In his column in Switzer, John McGrath discusses the recent slowdown in Sydney’s price growth, but says the clearance rate remains positive.
Here’s what he had to say:
The Sydney market has certainly slowed down a bit this year in terms of price growth, but the city’s Saturday auction clearance rates have been consistently high – above 70% for most of the year.
The highest clearance rates so far were recorded over back-to-back weekends in May at 80.3% from 505 properties and 77.6% from 573 properties, according to Domain Group.
Clearance rates are an important indicator of what’s going on in the market.
Unlike many other statistics that have a lag time before publication, clearance rates tell us what’s happening week to week, so they’re a great yardstick for supply and demand.
One of the factors keeping Sydney’s clearance rates strong right now is a lack of supply.
This time last year around 750 homes were going to auction every weekend, so that’s about a 30% drop.
In the meantime, buyer demand remains strong.
There’s plenty of people out there who have been searching for their next home or investment for many months, or even for a year or more.
More new buyers are entering the market every week too, particularly following the surprise 0.25% interest rate cut in May and speculation of a further rate cut to come.
It’s become harder for buyers on tight budgets because property prices have grown so strongly over the past three years – and they’re continuing to grow now.
CoreLogic RP Data reports an increase of 4.5% in Sydney’s median house price from January to April; and a 4.2% increase in the apartment median.
To those buyers frustrated by high competition, I say don’t lose hope.
Conditions are settling and the frenzy has gone out of the market, it’s just that very low stock is resulting in exceptional prices.

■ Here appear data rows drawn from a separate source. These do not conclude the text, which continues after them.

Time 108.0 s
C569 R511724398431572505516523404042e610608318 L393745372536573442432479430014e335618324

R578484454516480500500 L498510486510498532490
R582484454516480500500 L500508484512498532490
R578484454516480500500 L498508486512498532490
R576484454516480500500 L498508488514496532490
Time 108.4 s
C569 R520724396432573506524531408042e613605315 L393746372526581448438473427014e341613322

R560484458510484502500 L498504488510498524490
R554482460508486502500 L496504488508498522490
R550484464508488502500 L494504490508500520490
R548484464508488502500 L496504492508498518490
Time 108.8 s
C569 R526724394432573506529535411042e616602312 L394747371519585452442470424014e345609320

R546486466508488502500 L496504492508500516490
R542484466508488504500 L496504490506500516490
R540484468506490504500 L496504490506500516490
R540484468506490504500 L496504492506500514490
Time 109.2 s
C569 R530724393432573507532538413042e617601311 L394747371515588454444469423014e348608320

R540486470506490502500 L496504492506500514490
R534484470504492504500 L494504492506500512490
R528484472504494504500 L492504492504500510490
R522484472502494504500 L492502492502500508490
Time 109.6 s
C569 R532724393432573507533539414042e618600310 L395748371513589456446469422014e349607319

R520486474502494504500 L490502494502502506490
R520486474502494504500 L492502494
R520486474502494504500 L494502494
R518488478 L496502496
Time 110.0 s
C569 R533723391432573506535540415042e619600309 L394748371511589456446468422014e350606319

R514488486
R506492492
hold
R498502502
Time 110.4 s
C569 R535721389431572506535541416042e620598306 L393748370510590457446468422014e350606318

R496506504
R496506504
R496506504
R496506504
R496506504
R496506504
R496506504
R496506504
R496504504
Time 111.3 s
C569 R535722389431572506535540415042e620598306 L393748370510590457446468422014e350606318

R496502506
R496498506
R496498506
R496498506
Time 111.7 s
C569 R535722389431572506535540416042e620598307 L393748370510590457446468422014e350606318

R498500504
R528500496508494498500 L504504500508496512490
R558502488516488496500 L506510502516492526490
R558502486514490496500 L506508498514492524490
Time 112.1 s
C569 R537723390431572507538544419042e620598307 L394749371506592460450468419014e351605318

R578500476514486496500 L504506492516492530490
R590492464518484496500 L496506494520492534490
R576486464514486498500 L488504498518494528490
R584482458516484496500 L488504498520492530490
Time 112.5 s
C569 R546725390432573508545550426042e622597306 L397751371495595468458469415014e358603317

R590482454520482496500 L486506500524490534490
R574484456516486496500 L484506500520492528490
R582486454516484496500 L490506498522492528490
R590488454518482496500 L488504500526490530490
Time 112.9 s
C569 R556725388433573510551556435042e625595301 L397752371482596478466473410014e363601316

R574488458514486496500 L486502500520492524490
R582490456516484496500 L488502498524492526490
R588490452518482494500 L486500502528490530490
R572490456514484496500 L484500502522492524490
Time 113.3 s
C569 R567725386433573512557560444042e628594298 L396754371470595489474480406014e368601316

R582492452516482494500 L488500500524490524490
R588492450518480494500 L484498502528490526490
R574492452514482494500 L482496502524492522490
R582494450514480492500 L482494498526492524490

This low supply environment will continue throughout winter and the pre-election period so there’s every reason to expect a lot more stock to come onto the market this spring, so you will have more choice then.
The other important trend in recent clearance rates is the domination of the city’s premium areas.
These areas tend to perform well in pretty much any type of market, whereas outer ring markets can experience greater highs and lows in sales activity and short-term price growth.
The top performing areas have included Sydney’s Lower North Shore, Inner West, Northern Beaches and the City and Eastern Suburbs where clearance rates have recently been in the 80% to early 90% range.
This compares with the South, South-West and Western Suburbs where clearance rates have recently been in the 60% range, according to data from Domain Group.